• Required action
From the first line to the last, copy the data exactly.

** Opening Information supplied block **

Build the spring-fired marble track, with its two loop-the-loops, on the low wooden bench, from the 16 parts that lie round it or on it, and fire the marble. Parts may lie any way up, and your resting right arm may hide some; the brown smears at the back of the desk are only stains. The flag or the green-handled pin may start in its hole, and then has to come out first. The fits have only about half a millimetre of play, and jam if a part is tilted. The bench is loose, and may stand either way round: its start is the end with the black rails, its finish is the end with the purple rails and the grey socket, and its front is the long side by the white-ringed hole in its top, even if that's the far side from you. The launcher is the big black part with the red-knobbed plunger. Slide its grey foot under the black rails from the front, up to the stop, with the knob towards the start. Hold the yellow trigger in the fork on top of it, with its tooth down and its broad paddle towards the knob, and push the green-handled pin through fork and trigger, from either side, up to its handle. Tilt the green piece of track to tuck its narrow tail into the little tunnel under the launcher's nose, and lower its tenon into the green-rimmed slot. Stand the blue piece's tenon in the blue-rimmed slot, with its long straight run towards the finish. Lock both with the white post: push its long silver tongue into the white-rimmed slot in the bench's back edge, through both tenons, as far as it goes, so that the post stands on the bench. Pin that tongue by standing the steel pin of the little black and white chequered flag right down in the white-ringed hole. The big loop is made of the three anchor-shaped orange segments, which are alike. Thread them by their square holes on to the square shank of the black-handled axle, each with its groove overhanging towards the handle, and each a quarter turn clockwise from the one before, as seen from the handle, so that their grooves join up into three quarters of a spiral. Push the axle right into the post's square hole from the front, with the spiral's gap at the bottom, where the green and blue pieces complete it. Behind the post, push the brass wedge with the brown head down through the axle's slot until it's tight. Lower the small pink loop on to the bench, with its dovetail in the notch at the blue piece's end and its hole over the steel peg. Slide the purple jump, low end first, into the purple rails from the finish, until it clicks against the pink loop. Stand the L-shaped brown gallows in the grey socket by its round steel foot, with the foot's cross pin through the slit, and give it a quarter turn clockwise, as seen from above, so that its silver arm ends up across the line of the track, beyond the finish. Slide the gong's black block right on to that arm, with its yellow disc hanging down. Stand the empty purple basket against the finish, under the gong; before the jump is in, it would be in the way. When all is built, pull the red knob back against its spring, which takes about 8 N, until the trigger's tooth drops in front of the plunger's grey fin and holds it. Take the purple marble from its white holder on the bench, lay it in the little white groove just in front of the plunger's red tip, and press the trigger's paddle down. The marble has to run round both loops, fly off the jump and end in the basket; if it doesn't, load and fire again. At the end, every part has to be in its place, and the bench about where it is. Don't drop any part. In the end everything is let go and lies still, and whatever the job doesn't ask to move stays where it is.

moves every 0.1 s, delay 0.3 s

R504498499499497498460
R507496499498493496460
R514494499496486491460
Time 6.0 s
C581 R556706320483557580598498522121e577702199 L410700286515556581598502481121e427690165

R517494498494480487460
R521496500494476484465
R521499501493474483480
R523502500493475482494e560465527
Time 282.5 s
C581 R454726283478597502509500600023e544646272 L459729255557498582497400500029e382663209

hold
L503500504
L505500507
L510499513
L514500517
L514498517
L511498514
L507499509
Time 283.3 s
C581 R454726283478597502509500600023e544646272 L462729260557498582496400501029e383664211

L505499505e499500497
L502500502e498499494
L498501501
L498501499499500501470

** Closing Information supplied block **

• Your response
Build the spring-fired marble track, with its two loop-the-loops, on the low wooden bench, from the 16 parts that lie round it or on it, and fire the marble. Parts may lie any way up, and your resting right arm may hide some; the brown smears at the back of the desk are only stains. The flag or the green-handled pin may start in its hole, and then has to come out first. The fits have only about half a millimetre of play, and jam if a part is tilted. The bench is loose, and may stand either way round: its start is the end with the black rails, its finish is the end with the purple rails and the grey socket, and its front is the long side by the white-ringed hole in its top, even if that's the far side from you. The launcher is the big black part with the red-knobbed plunger. Slide its grey foot under the black rails from the front, up to the stop, with the knob towards the start. Hold the yellow trigger in the fork on top of it, with its tooth down and its broad paddle towards the knob, and push the green-handled pin through fork and trigger, from either side, up to its handle. Tilt the green piece of track to tuck its narrow tail into the little tunnel under the launcher's nose, and lower its tenon into the green-rimmed slot. Stand the blue piece's tenon in the blue-rimmed slot, with its long straight run towards the finish. Lock both with the white post: push its long silver tongue into the white-rimmed slot in the bench's back edge, through both tenons, as far as it goes, so that the post stands on the bench. Pin that tongue by standing the steel pin of the little black and white chequered flag right down in the white-ringed hole. The big loop is made of the three anchor-shaped orange segments, which are alike. Thread them by their square holes on to the square shank of the black-handled axle, each with its groove overhanging towards the handle, and each a quarter turn clockwise from the one before, as seen from the handle, so that their grooves join up into three quarters of a spiral. Push the axle right into the post's square hole from the front, with the spiral's gap at the bottom, where the green and blue pieces complete it. Behind the post, push the brass wedge with the brown head down through the axle's slot until it's tight. Lower the small pink loop on to the bench, with its dovetail in the notch at the blue piece's end and its hole over the steel peg. Slide the purple jump, low end first, into the purple rails from the finish, until it clicks against the pink loop. Stand the L-shaped brown gallows in the grey socket by its round steel foot, with the foot's cross pin through the slit, and give it a quarter turn clockwise, as seen from above, so that its silver arm ends up across the line of the track, beyond the finish. Slide the gong's black block right on to that arm, with its yellow disc hanging down. Stand the empty purple basket against the finish, under the gong; before the jump is in, it would be in the way. When all is built, pull the red knob back against its spring, which takes about 8 N, until the trigger's tooth drops in front of the plunger's grey fin and holds it. Take the purple marble from its white holder on the bench, lay it in the little white groove just in front of the plunger's red tip, and press the trigger's paddle down. The marble has to run round both loops, fly off the jump and end in the basket; if it doesn't, load and fire again. At the end, every part has to be in its place, and the bench about where it is. Don't drop any part. In the end everything is let go and lies still, and whatever the job doesn't ask to move stays where it is.

moves every 0.1 s, delay 0.3 s

R504498499499497498460
R507496499498493496460
R514494499496486491460
Time 6.0 s
C581 R556706320483557580598498522121e577702199 L410700286515556581598502481121e427690165

R517494498494480487460
R521496500494476484465
R521499501493474483480
R523502500493475482494e560465527
Time 282.5 s
C581 R454726283478597502509500600023e544646272 L459729255557498582497400500029e382663209

hold
L503500504
L505500507
L510499513
L514500517
L514498517
L511498514
L507499509
Time 283.3 s
C581 R454726283478597502509500600023e544646272 L462729260557498582496400501029e383664211

L505499505e499500497
L502500502e498499494
L498501501
L498501499499500501470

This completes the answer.